Background and aim: Leptin, a hormone mainly produced by fat cells, acts primarily on the hypothalamus regulating energy expenditure and food intake. Leptin receptors are expressed in several tissues and the possible physiological role of leptin is being extensively investigated, with the result that important peripheral actions of the hormone in the organism are being discovered. Recent studies have demonstrated leptin and leptin receptor expression in gastric epithelial cells. In the present study, we report the presence of the long leptin receptor isoform (OB-Rb) in human, rat, and mouse small intestine, supporting the hypothesis of leptin as a hormone involved in gastrointestinal function.
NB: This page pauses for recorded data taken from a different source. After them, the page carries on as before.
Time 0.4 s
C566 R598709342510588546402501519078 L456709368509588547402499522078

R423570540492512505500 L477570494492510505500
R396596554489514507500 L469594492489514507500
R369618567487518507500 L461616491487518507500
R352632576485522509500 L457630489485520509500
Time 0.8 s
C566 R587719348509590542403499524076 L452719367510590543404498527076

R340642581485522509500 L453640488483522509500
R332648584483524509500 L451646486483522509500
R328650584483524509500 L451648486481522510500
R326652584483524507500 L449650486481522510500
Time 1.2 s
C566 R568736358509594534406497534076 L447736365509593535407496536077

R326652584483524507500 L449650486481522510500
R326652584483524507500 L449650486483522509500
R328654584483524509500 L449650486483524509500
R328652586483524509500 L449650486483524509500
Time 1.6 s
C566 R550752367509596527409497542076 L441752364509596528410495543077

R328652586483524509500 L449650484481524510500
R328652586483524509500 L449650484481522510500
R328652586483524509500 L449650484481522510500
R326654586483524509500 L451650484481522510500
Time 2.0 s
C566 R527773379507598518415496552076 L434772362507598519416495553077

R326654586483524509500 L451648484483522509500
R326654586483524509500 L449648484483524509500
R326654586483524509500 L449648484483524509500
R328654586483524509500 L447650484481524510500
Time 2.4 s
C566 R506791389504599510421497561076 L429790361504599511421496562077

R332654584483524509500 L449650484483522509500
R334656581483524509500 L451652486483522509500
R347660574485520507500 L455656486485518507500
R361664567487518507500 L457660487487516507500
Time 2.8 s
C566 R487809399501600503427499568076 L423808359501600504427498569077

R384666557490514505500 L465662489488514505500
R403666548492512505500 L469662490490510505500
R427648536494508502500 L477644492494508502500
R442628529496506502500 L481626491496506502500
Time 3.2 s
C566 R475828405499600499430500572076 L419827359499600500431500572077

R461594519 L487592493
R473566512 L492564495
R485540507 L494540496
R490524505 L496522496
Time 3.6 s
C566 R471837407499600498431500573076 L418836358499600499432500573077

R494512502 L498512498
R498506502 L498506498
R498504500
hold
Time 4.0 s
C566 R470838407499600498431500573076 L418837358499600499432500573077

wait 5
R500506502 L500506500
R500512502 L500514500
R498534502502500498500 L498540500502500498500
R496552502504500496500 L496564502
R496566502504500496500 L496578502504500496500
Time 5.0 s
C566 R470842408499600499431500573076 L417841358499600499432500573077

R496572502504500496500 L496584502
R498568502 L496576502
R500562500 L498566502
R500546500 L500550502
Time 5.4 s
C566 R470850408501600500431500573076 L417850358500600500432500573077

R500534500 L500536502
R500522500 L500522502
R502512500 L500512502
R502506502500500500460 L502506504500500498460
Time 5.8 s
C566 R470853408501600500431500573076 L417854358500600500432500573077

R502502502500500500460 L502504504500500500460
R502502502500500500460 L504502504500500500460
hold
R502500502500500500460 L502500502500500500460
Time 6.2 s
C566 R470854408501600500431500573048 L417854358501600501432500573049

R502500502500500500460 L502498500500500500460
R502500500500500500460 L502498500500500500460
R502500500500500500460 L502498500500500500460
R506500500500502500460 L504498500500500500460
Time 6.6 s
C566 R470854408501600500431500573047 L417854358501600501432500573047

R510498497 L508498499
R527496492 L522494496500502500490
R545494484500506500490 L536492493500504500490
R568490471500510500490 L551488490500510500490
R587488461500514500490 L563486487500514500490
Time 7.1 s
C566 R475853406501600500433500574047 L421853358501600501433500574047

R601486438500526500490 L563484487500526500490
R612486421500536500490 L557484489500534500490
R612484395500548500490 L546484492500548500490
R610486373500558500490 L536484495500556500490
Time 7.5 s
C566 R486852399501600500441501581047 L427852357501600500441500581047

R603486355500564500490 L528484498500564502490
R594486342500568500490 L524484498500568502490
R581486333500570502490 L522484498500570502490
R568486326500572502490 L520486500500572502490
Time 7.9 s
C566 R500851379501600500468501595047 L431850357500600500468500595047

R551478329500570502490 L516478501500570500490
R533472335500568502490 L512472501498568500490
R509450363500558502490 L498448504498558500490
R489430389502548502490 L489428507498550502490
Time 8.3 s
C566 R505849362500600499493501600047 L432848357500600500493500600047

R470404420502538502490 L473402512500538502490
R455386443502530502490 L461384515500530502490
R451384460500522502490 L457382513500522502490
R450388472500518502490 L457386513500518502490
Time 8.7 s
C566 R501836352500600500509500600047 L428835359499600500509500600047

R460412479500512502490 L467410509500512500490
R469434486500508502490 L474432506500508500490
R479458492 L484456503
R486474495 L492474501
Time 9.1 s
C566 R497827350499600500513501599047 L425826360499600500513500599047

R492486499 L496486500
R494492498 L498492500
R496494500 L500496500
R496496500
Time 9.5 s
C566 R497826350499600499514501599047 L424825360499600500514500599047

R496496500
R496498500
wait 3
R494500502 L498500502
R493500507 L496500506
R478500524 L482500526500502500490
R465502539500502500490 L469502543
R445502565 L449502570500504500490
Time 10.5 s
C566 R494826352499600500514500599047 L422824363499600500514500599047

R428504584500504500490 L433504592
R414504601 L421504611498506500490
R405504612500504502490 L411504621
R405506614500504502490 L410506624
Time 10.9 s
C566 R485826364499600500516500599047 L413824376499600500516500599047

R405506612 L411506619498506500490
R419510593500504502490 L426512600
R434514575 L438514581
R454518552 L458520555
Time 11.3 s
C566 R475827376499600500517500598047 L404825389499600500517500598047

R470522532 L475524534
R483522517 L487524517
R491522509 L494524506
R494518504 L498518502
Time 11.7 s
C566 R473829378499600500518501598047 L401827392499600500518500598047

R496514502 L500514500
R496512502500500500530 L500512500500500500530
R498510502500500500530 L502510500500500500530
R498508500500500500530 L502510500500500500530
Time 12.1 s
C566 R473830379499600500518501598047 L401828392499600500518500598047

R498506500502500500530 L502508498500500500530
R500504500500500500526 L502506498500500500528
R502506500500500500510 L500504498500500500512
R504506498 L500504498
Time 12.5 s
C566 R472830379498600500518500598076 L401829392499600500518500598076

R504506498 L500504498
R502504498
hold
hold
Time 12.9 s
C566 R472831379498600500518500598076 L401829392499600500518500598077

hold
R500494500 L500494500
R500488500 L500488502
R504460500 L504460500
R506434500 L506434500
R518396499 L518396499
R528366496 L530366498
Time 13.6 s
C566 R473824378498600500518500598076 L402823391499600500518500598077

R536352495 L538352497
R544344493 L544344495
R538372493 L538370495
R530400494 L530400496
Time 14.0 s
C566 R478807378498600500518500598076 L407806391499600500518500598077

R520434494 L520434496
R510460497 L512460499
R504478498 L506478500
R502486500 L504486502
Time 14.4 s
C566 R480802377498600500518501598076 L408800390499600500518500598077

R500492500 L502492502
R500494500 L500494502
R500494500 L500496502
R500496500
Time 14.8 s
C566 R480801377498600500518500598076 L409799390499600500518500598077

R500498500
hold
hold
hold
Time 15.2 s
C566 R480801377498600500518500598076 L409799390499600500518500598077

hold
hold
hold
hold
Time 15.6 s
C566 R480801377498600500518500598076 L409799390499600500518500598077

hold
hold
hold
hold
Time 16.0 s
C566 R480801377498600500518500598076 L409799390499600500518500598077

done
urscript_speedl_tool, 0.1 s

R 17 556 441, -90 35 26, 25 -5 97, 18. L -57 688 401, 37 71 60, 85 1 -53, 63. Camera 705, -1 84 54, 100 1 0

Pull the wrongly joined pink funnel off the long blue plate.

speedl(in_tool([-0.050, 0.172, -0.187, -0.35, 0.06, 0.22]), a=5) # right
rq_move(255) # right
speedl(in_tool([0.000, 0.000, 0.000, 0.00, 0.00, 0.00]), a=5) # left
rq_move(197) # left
Methods: The presence of the leptin receptor was determined by immunocytochemical methods using antibodies against the peptide corresponding to the carboxy terminus of the long isoform of the leptin receptor. Human duodenal biopsies from normal individuals undergoing gastrointestinal endoscopy, and intestinal fragments of Wistar rats and Swiss mice were processed for the study. Results: Immunoreactivity for the long leptin receptor isoform was observed in the three studied species. Staining was located throughout the cytoplasm of the enterocytes, of both villi and crypts, and in the basolateral plasma membrane. Immunolabelling for OB-Rb protein was also found in the brush border of human enterocytes of formol and paraformaldehyde fixed samples. Conclusion: This report demonstrates the presence of the long leptin receptor isoform in the absorptive cells of rat, mouse, and human small intestine, suggesting that leptin could have a physiological role in the regulation of nutrient absorption.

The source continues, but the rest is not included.